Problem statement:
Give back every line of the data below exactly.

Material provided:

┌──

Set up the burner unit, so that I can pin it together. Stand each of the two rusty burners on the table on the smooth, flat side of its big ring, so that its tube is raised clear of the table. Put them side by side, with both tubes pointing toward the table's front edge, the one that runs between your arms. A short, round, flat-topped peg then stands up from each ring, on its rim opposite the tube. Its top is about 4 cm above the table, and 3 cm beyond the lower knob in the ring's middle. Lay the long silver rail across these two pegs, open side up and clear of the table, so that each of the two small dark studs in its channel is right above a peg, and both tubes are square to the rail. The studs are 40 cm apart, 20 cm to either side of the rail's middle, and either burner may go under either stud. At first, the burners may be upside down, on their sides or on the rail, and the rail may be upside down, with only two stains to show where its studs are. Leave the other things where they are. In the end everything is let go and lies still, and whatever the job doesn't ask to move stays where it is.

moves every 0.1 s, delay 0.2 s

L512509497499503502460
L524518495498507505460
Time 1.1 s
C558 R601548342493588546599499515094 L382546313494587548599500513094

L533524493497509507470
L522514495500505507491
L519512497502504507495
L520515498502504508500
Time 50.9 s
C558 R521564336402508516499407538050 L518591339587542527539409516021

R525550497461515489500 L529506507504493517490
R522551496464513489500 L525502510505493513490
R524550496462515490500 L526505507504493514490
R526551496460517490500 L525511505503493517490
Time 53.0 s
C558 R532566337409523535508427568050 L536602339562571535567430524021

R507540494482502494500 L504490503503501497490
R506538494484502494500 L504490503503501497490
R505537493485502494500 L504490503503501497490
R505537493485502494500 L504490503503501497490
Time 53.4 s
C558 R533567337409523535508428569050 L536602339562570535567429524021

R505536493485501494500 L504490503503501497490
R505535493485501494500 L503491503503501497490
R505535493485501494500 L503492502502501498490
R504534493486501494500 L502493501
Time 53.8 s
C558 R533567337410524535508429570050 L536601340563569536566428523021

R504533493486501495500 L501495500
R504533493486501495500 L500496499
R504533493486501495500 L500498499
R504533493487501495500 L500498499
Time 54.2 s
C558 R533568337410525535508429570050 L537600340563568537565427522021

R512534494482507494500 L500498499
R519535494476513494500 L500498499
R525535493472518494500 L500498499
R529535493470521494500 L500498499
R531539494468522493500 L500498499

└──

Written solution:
Set up the burner unit, so that I can pin it together. Stand each of the two rusty burners on the table on the smooth, flat side of its big ring, so that its tube is raised clear of the table. Put them side by side, with both tubes pointing toward the table's front edge, the one that runs between your arms. A short, round, flat-topped peg then stands up from each ring, on its rim opposite the tube. Its top is about 4 cm above the table, and 3 cm beyond the lower knob in the ring's middle. Lay the long silver rail across these two pegs, open side up and clear of the table, so that each of the two small dark studs in its channel is right above a peg, and both tubes are square to the rail. The studs are 40 cm apart, 20 cm to either side of the rail's middle, and either burner may go under either stud. At first, the burners may be upside down, on their sides or on the rail, and the rail may be upside down, with only two stains to show where its studs are. Leave the other things where they are. In the end everything is let go and lies still, and whatever the job doesn't ask to move stays where it is.

moves every 0.1 s, delay 0.2 s

L512509497499503502460
L524518495498507505460
Time 1.1 s
C558 R601548342493588546599499515094 L382546313494587548599500513094

L533524493497509507470
L522514495500505507491
L519512497502504507495
L520515498502504508500
Time 50.9 s
C558 R521564336402508516499407538050 L518591339587542527539409516021

R525550497461515489500 L529506507504493517490
R522551496464513489500 L525502510505493513490
R524550496462515490500 L526505507504493514490
R526551496460517490500 L525511505503493517490
Time 53.0 s
C558 R532566337409523535508427568050 L536602339562571535567430524021

R507540494482502494500 L504490503503501497490
R506538494484502494500 L504490503503501497490
R505537493485502494500 L504490503503501497490
R505537493485502494500 L504490503503501497490
Time 53.4 s
C558 R533567337409523535508428569050 L536602339562570535567429524021

R505536493485501494500 L504490503503501497490
R505535493485501494500 L503491503503501497490
R505535493485501494500 L503492502502501498490
R504534493486501494500 L502493501
Time 53.8 s
C558 R533567337410524535508429570050 L536601340563569536566428523021

R504533493486501495500 L501495500
R504533493486501495500 L500496499
R504533493486501495500 L500498499
R504533493487501495500 L500498499
Time 54.2 s
C558 R533568337410525535508429570050 L537600340563568537565427522021

R512534494482507494500 L500498499
R519535494476513494500 L500498499
R525535493472518494500 L500498499
R529535493470521494500 L500498499
R531539494468522493500 L500498499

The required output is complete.